Once we admit the existence of a personal, intelligent Creator we are also admitting that we are dependent.

In terms of physical dependence this dependence includes not only our original creation, but also our on-going existence and life.

Simply put, we exist, and continue to exist, only by the will and the gift of God. To put it another way: if God so willed he could withdraw his sustaining, life-giving power and we would simply cease to exist.

About this fundamental and inescapable dependence the Bible states:

‘ … when you take away their breath, they die and return to the dust’ [Psalm 104:29b].

‘… in him we live and move and have our being’ [Acts 17:28a].

‘ … in him all things hold together’ [Colossians 1:17b].

‘The Son … sustaining all things by his powerful word’ [Hebrews 1:3b].

All over the world are human beings who do not for a moment acknowledge God or his existence, yet God, in a continuum of grace, sustains their physical environment and their physical life. He ‘causes his sun to rise on the evil and the good, and sends rain on the righteous and the unrighteous’ [Matthew 5:45]. In an instant God could bring the whole world to an end, but because of that same grace he delays that final cataclysm [read 2Peter 3:1-10].

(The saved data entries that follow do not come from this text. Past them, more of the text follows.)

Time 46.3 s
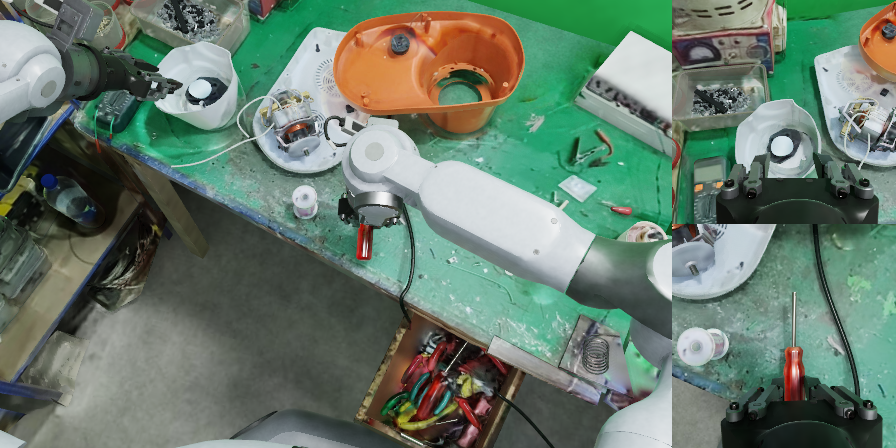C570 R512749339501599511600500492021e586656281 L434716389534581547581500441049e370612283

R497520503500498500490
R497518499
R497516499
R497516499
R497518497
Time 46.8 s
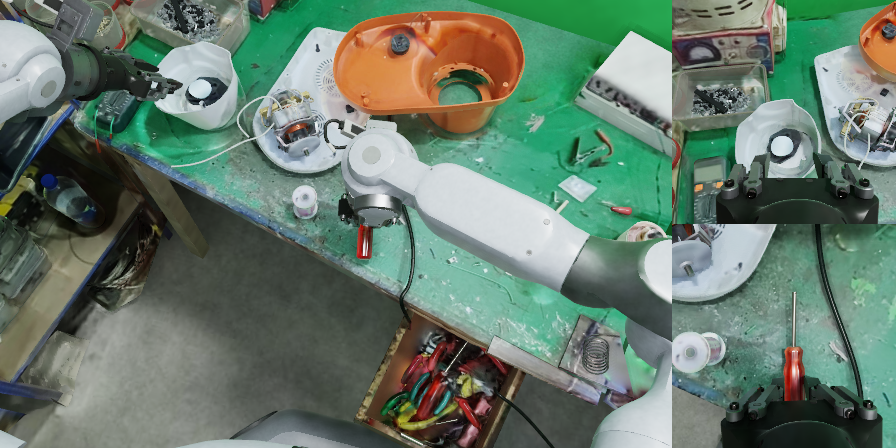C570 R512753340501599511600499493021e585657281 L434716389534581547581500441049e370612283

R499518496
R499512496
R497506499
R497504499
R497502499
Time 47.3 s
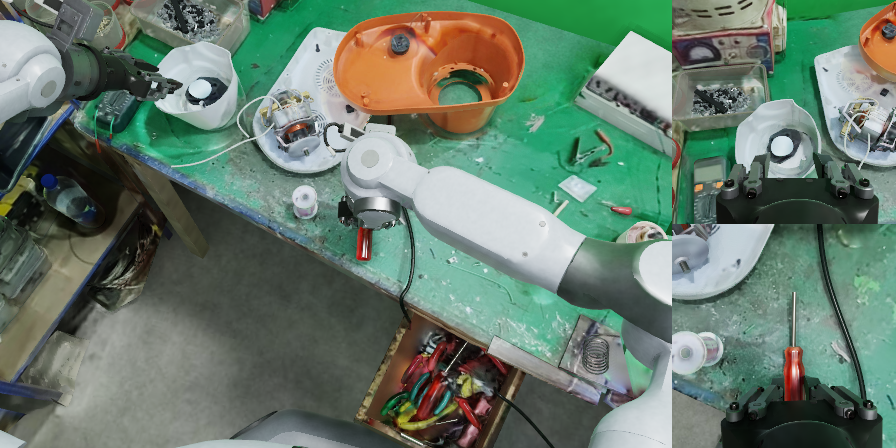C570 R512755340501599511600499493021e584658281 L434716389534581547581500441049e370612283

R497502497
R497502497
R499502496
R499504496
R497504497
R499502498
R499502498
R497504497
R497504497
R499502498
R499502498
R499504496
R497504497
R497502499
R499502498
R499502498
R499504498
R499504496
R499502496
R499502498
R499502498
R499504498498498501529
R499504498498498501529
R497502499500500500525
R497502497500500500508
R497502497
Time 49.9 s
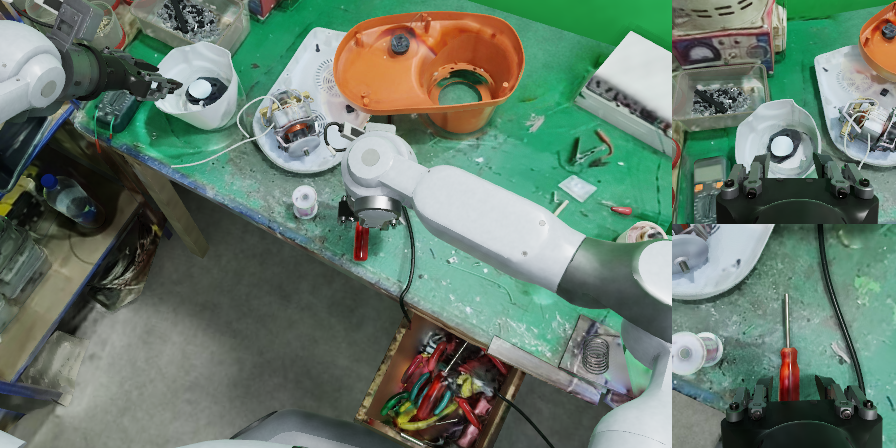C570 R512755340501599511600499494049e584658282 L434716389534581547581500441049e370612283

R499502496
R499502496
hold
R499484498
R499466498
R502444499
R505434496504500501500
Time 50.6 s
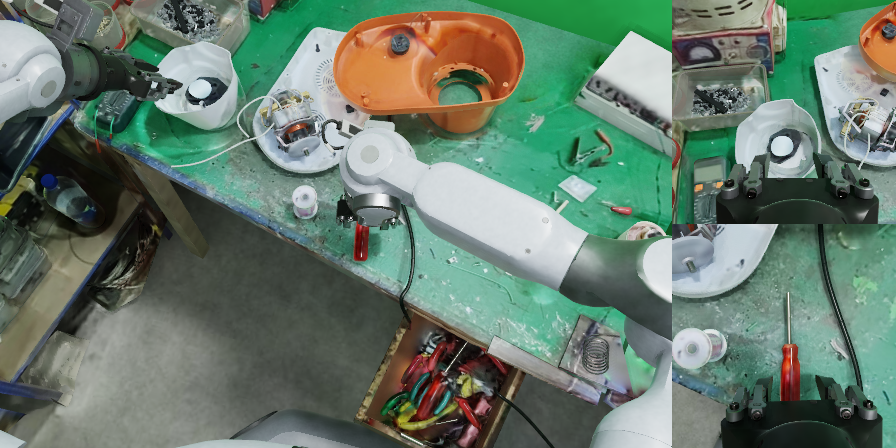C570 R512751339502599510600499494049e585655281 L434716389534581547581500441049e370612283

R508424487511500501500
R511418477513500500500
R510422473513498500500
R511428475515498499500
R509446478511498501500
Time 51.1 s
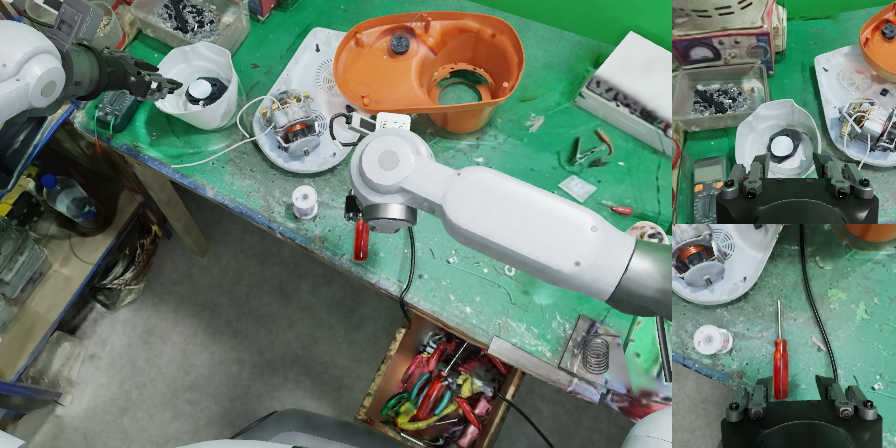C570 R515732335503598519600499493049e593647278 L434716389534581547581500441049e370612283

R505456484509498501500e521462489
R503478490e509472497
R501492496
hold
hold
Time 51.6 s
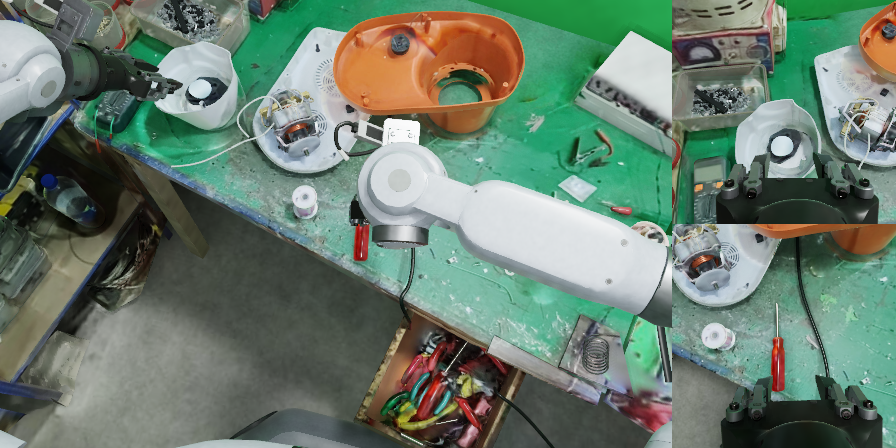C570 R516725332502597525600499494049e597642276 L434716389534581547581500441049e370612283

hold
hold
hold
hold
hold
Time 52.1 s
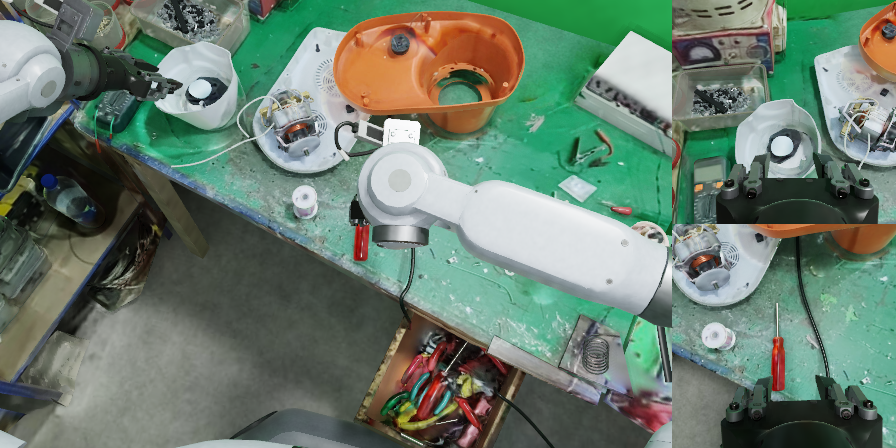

But there is a deeper level at which humans are dependent: we are dependent on God for our real identity, significance and purpose as humans. We were not created to be complete as ‘stand alone’ beings. We are complete only in a positive relationship with God. This is evident in the fact that we are created ‘in the image of God’. An image is of necessity dependent on the reality of which it is the image. An image has no identity, significance or purpose apart from that other reality. The image exists only because of, and in relationship with, the reality of which it is the image.

For example, a mirror is nothing in itself. Its purpose and importance are fulfilled only when you, a separate and more important reality, are reflected in it. It has to be in this relationship with you for its significance to be activated and achieved. Or, looking at it another way, a statue of Julius Caesar is significant only because there was once that real and important person. Its significance is dependent on the historical reality and significance of Julius Caesar.

From these two examples we can perceive this deep level of human dependence on God: that it is his existence that gives our existence its unique identity and significance; and that it is only in positive, face to face relationship with him that we can be what we were created to be.

And herein is the human dilemma: that we, the human race, have turned our backs on God: we no longer see him, we no longer know him, and so we can no longer image him. In addition, we, the human race, have denied his real existence, and in that denial robbed ourselves of our own identity and significance. In grasping independence from God in our quest for human significance we have lost the very thing that we sought. Indeed, we have forfeited the unique identity and significance we already possessed.

The Bible repeatedly exhorts us to ‘turn’ or ‘return’ to the Lord, to ‘repent’. In these commands we see the gracious offer of God to restore us to that relationship of dependence upon him in which our true human identity, significance and purpose are restored:

‘In repentance and rest is your salvation, in quietness and trust is your strength’ [Isaiah 30:15].

‘Repent … Turn away from all your offences … get a new heart and a new spirit … Repent and live’ [Ezekiel 18:30-32].

‘Take words with you and return to the LORD. Say to him “Forgive all our sins and receive us graciously, that we might offer the fruit of our lips”.’ [Hosea 14:2]

It is only when this relationship of dependence on God is restored that we really ‘live’ –

‘Seek me and live … Seek the LORD and live’ [Amos 5:4,6].

‘He who has the Son has life; he who does not have the Son of God does not have life’ [1John 5:12].

‘We know also that the Son of God has come and has given us understanding, so that we may know him who is true. And we are in him who is true – even in his Son Jesus Christ. He is the true God and eternal life’ [1John 5:20].